“But about the pocket-book, John,” said Mrs. Grey, “I have not heard you say. Did you find it, or get any trace of it?”
“Not the least. I sent an advertisement to the ‘Herald’ and another to the ‘Times,’ and stopped the drafts at the bank, and left the description, with the numbers of the checks and a few of the larger notes, at the police-office. I don’t see that I can do any more. It is a large sum, more than I can well afford to lose; but if it is gone I cannot help it. So you need not look so doleful, Polly. I shall get along without it somehow.”
“If you would only let me give you some of mine, cousin John. I have so much more than I know what to do with.”
“Have you? Well, I shall know where to come, then, when I get hard up.”
“I wouldn’t lend him any, if I were you, Polly,” said Mrs. Grey, smiling. “He’ll be sure to lose it, such a careless fellow. I always told you what would come of it, John, sticking your purse in such out-of-the-way places.”
“It was in my breeches-pocket this time, Grandma,—just where you taught me to keep it when I was a boy.”
“As if you were anything else now!” said Mrs. Grey, shaking her head at him; “and I don’t believe you know in the least where it was.”

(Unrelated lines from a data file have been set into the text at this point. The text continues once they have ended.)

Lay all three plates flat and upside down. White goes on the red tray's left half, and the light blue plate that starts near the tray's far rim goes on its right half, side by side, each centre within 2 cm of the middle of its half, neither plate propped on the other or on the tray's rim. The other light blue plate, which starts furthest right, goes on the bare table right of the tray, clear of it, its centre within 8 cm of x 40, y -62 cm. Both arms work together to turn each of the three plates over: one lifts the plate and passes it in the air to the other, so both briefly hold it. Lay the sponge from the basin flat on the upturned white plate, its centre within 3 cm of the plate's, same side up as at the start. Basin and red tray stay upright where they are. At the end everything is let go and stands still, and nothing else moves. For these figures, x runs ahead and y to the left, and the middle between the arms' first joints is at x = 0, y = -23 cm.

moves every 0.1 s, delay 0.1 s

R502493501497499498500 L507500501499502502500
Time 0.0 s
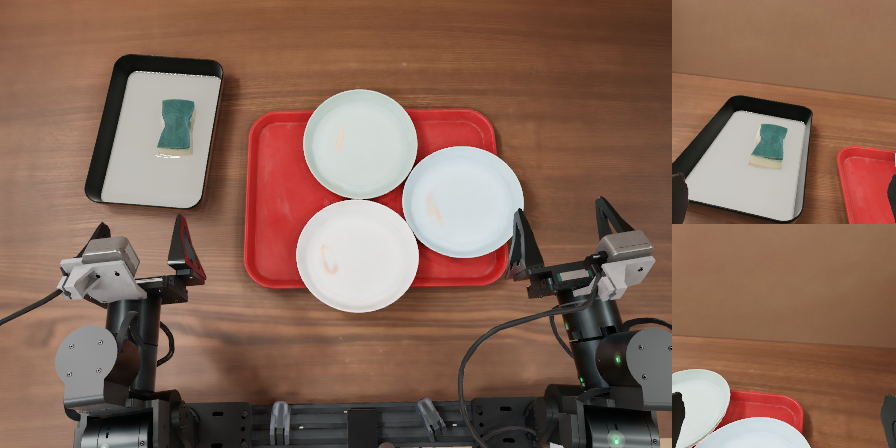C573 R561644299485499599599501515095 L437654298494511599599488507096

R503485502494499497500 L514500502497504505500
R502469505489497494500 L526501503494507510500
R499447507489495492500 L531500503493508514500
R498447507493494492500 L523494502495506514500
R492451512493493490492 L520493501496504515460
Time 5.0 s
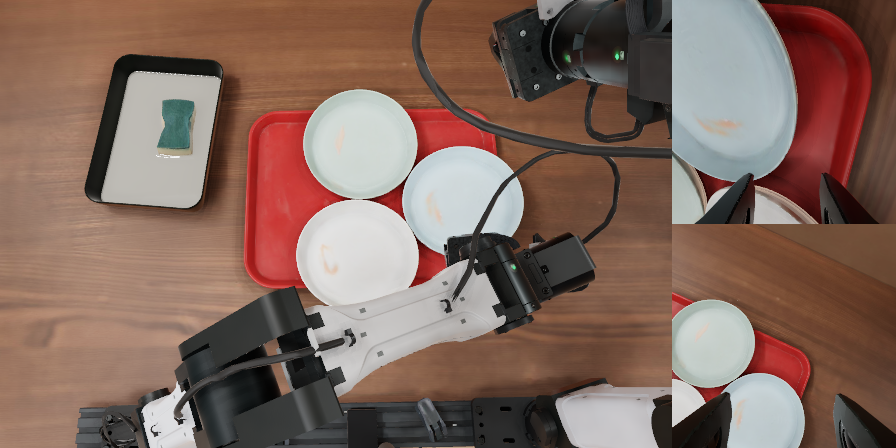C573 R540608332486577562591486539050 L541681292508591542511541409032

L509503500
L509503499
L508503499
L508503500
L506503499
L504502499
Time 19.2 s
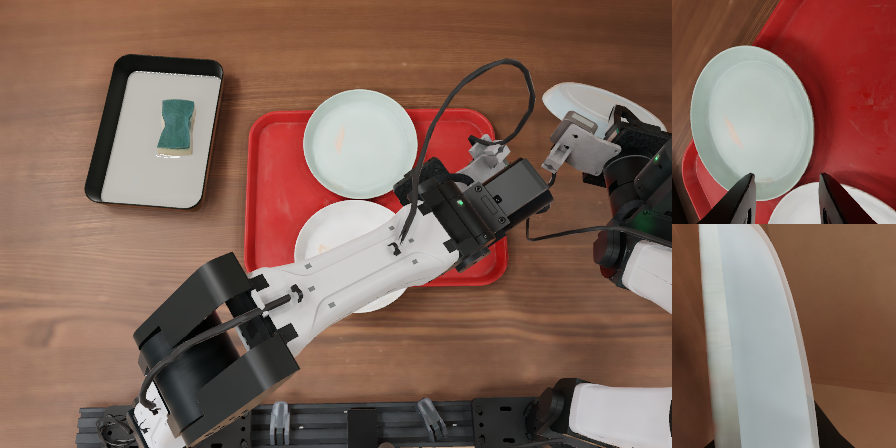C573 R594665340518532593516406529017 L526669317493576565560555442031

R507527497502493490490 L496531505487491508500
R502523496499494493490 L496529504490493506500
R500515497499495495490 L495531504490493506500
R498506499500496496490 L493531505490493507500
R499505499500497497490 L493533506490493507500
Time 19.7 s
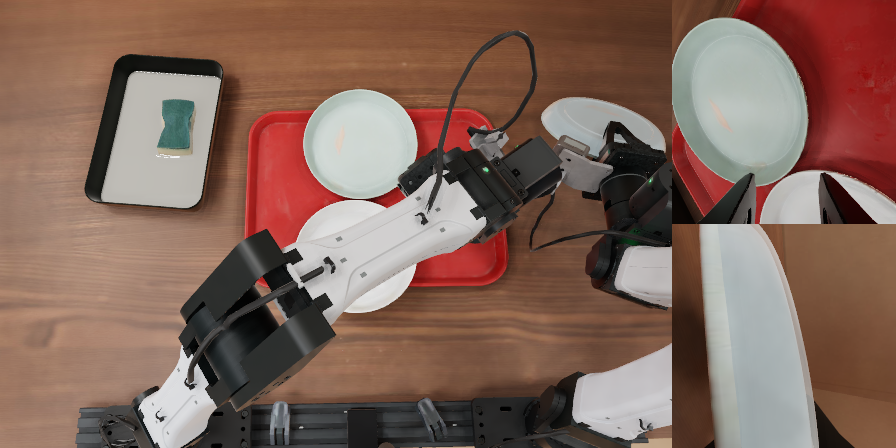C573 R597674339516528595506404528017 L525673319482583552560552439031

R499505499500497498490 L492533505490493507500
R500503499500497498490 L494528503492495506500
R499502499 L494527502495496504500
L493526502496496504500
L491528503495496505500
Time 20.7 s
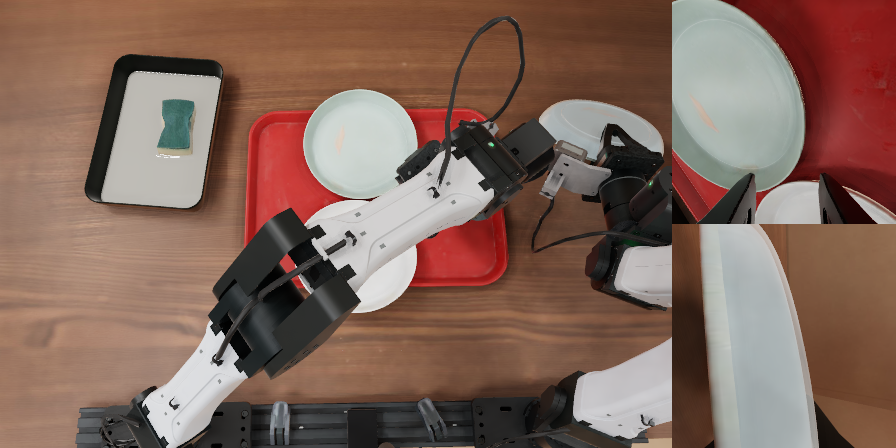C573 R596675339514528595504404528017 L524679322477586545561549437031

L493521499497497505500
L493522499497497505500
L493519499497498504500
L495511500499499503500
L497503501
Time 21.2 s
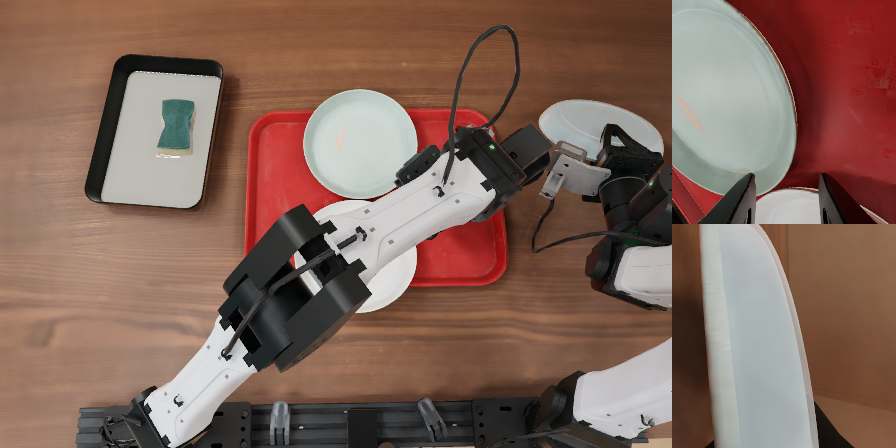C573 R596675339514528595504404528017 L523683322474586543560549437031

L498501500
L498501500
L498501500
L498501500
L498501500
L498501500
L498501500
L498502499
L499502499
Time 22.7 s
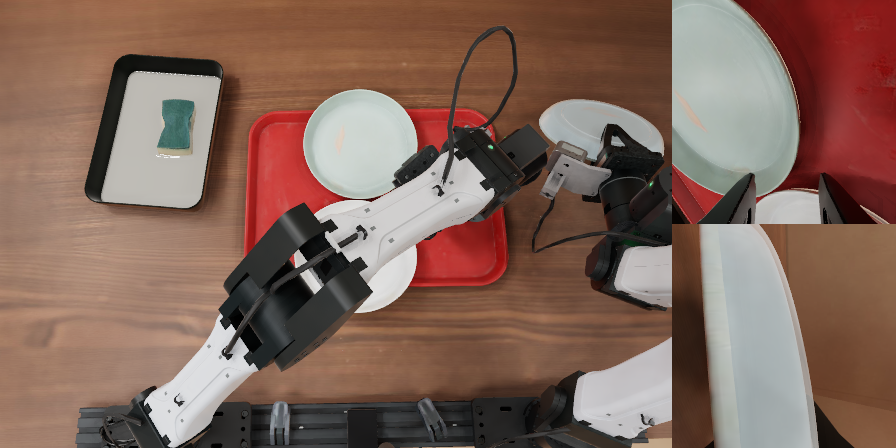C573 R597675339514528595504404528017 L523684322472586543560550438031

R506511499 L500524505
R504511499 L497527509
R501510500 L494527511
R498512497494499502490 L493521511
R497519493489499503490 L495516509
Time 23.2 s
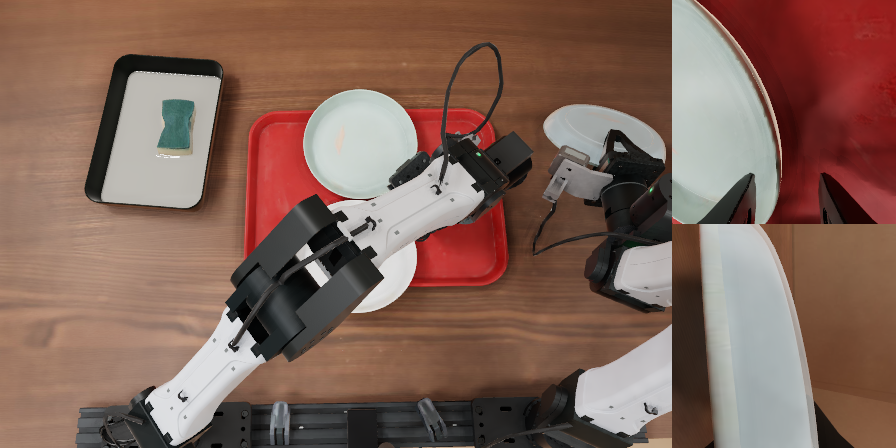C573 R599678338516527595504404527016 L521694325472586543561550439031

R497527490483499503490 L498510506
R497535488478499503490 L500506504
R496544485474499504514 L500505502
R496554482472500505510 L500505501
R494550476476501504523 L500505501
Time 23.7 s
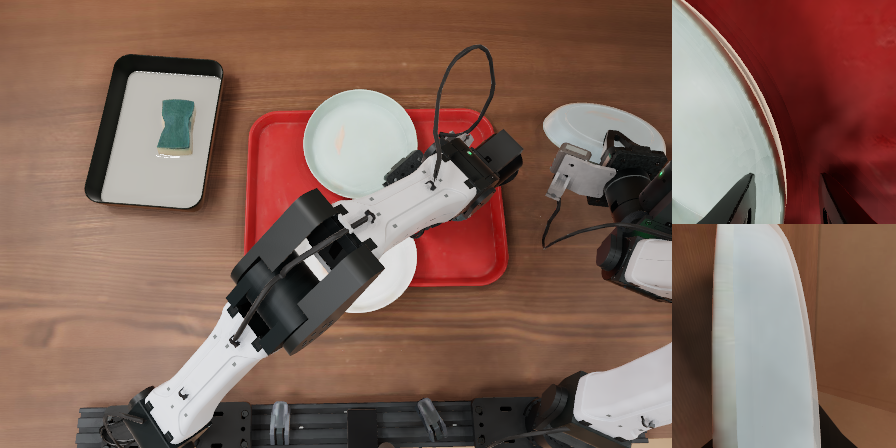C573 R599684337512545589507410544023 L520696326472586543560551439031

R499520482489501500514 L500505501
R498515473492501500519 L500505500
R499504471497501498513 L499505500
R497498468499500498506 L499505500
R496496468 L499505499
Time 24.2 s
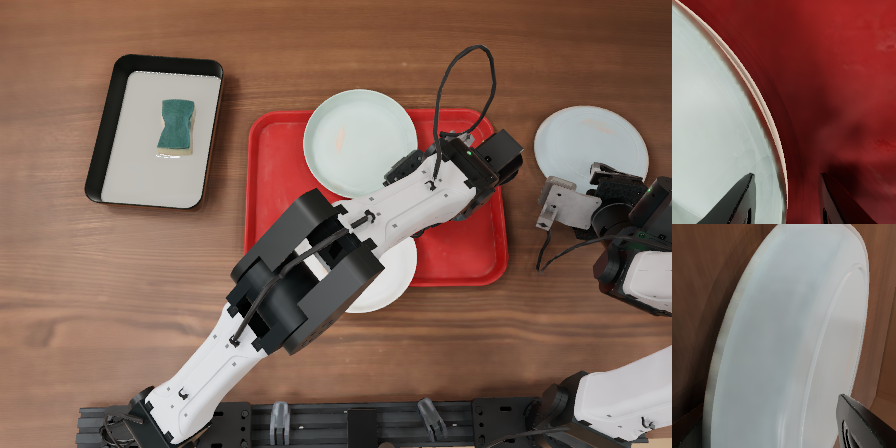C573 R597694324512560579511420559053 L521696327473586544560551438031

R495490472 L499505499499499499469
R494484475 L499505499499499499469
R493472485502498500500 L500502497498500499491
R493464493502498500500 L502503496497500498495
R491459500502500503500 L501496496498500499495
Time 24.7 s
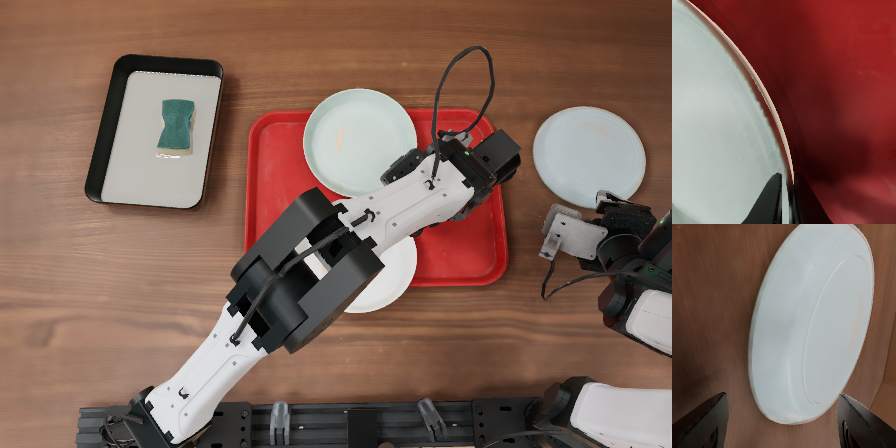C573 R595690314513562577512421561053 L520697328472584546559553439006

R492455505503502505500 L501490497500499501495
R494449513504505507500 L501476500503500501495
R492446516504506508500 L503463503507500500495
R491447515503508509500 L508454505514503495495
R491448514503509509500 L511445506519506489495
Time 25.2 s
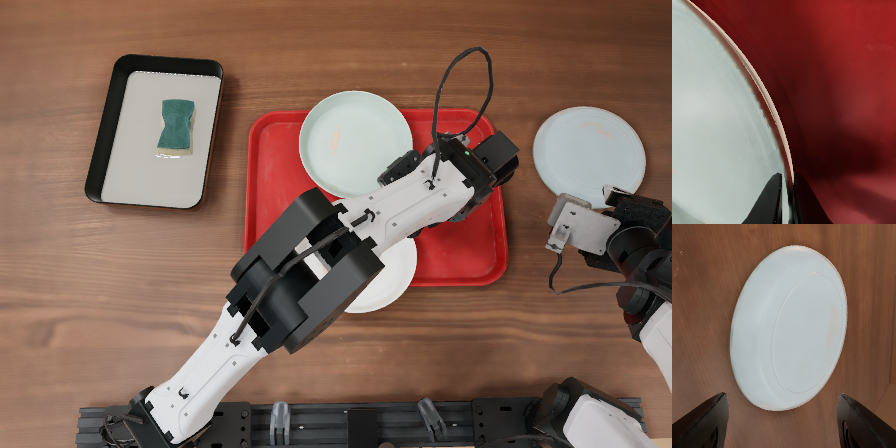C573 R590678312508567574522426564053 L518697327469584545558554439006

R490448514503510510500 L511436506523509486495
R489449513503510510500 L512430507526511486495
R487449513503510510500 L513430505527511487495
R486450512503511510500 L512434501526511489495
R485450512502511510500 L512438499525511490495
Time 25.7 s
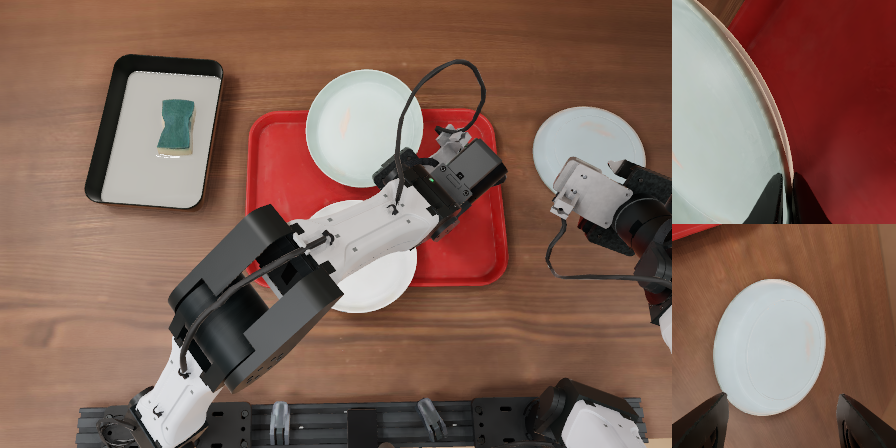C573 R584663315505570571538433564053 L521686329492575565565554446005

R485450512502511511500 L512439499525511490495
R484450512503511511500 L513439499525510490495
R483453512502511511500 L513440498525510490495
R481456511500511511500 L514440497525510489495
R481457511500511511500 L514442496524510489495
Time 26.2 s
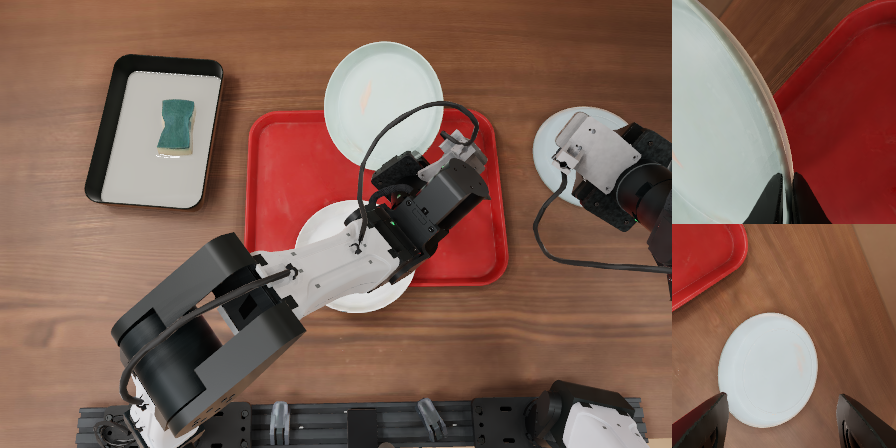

“Yes, I do,” insisted Dr. John, “because I remember it was in the way when I wanted a dime from the bottom of that same pocket for a poor little girl at the crossing, and I took it out—”
“And never put it back again,” interrupted his grandmother. “There, I knew just how it was. You’re not fit to be trusted with a purse at all. You must leave it at home next time with Polly and I. We know better than to lay a stuffed pocket-book down upon a stage-seat, as if it was a paper parcel.”
Dr. John appeared to pay very little attention to the old lady’s raillery. He was thinking too intently,—trying to remember something, if one might judge by his knitted brows. “Yes,” he said, at length, as if he had gotten at it at last,—“yes; I am sure of it. The child at the crossing and this little Berty are the same. I thought I had seen her somewhere. And what is more,” he added, interrupting Mary’s wondering exclamation,—“what is more, I saw her again at that same crossing when I went down town this morning; and I was feeling for a dime when she dropped her broom and ran off up the street as if the sight of me had frightened her out of her wits. Look at me, Polly. Am I so very ugly? Do I look like an ogre to frighten little girls?”